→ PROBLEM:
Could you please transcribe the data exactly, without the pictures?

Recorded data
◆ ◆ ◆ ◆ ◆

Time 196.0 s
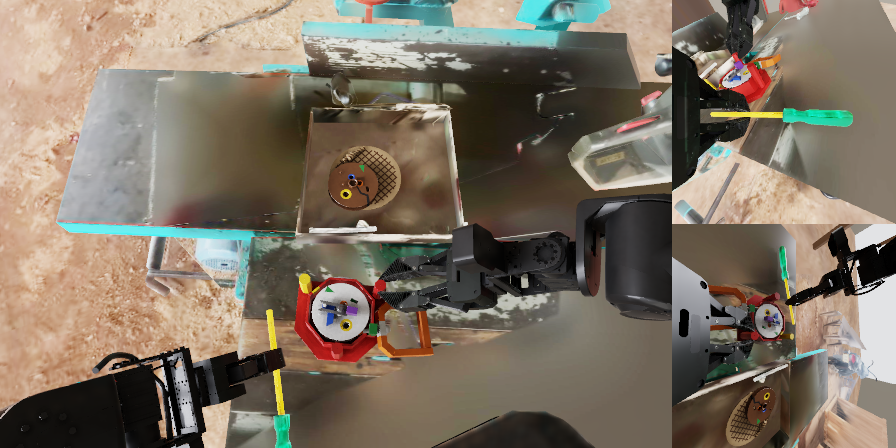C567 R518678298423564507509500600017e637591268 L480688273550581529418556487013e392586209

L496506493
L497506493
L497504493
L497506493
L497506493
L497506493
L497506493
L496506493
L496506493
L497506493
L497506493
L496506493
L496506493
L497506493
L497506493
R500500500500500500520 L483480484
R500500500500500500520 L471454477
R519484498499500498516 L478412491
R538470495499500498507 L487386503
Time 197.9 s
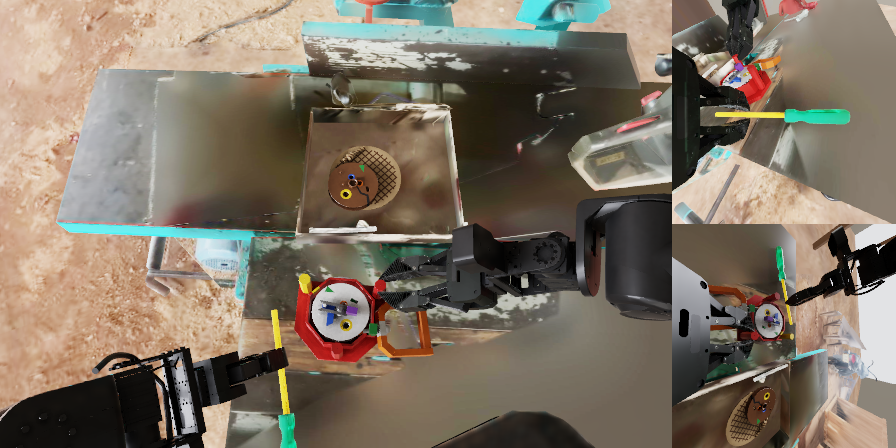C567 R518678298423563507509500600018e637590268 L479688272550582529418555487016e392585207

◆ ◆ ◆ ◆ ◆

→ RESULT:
Time 196.0 s
C567 R518678298423564507509500600017e637591268 L480688273550581529418556487013e392586209

L496506493
L497506493
L497504493
L497506493
L497506493
L497506493
L497506493
L496506493
L496506493
L497506493
L497506493
L496506493
L496506493
L497506493
L497506493
R500500500500500500520 L483480484
R500500500500500500520 L471454477
R519484498499500498516 L478412491
R538470495499500498507 L487386503
Time 197.9 s
C567 R518678298423563507509500600018e637590268 L479688272550582529418555487016e392585207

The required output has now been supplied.